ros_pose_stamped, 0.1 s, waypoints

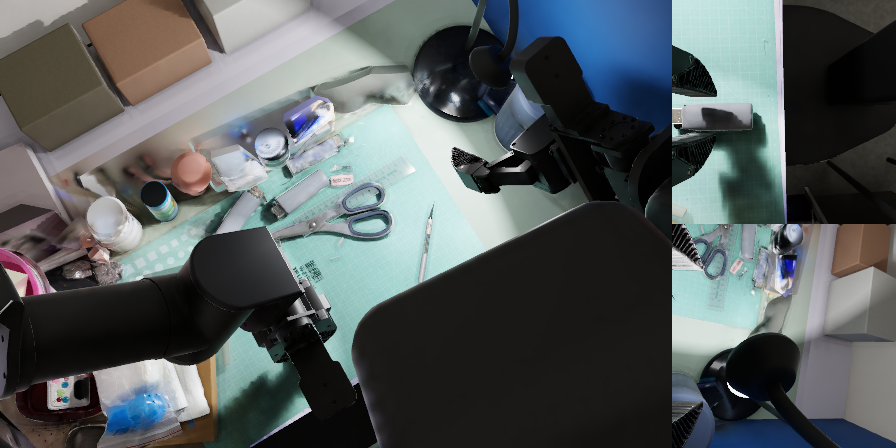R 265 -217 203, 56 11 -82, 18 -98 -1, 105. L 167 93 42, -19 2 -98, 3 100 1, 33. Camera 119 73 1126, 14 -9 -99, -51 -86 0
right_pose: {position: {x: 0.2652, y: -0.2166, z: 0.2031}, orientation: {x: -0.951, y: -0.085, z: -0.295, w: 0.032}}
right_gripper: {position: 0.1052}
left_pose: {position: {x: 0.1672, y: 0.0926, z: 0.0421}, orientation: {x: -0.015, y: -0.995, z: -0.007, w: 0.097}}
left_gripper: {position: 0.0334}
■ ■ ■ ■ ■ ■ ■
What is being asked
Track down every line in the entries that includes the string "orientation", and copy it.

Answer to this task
right_pose: {position: {x: 0.2652, y: -0.2166, z: 0.2031}, orientation: {x: -0.951, y: -0.085, z: -0.295, w: 0.032}}
left_pose: {position: {x: 0.1672, y: 0.0926, z: 0.0421}, orientation: {x: -0.015, y: -0.995, z: -0.007, w: 0.097}}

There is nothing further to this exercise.